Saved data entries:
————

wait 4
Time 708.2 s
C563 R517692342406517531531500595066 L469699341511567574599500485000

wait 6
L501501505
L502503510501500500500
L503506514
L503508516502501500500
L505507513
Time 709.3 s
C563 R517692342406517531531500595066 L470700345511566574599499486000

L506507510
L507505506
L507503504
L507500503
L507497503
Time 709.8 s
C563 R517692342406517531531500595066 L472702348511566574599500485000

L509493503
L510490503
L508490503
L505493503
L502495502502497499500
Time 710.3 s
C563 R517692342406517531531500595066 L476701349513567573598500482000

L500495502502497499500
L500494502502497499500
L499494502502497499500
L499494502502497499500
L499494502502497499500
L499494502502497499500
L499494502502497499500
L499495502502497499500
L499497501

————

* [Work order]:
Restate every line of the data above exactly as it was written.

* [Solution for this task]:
wait 4
Time 708.2 s
C563 R517692342406517531531500595066 L469699341511567574599500485000

wait 6
L501501505
L502503510501500500500
L503506514
L503508516502501500500
L505507513
Time 709.3 s
C563 R517692342406517531531500595066 L470700345511566574599499486000

L506507510
L507505506
L507503504
L507500503
L507497503
Time 709.8 s
C563 R517692342406517531531500595066 L472702348511566574599500485000

L509493503
L510490503
L508490503
L505493503
L502495502502497499500
Time 710.3 s
C563 R517692342406517531531500595066 L476701349513567573598500482000

L500495502502497499500
L500494502502497499500
L499494502502497499500
L499494502502497499500
L499494502502497499500
L499494502502497499500
L499494502502497499500
L499495502502497499500
L499497501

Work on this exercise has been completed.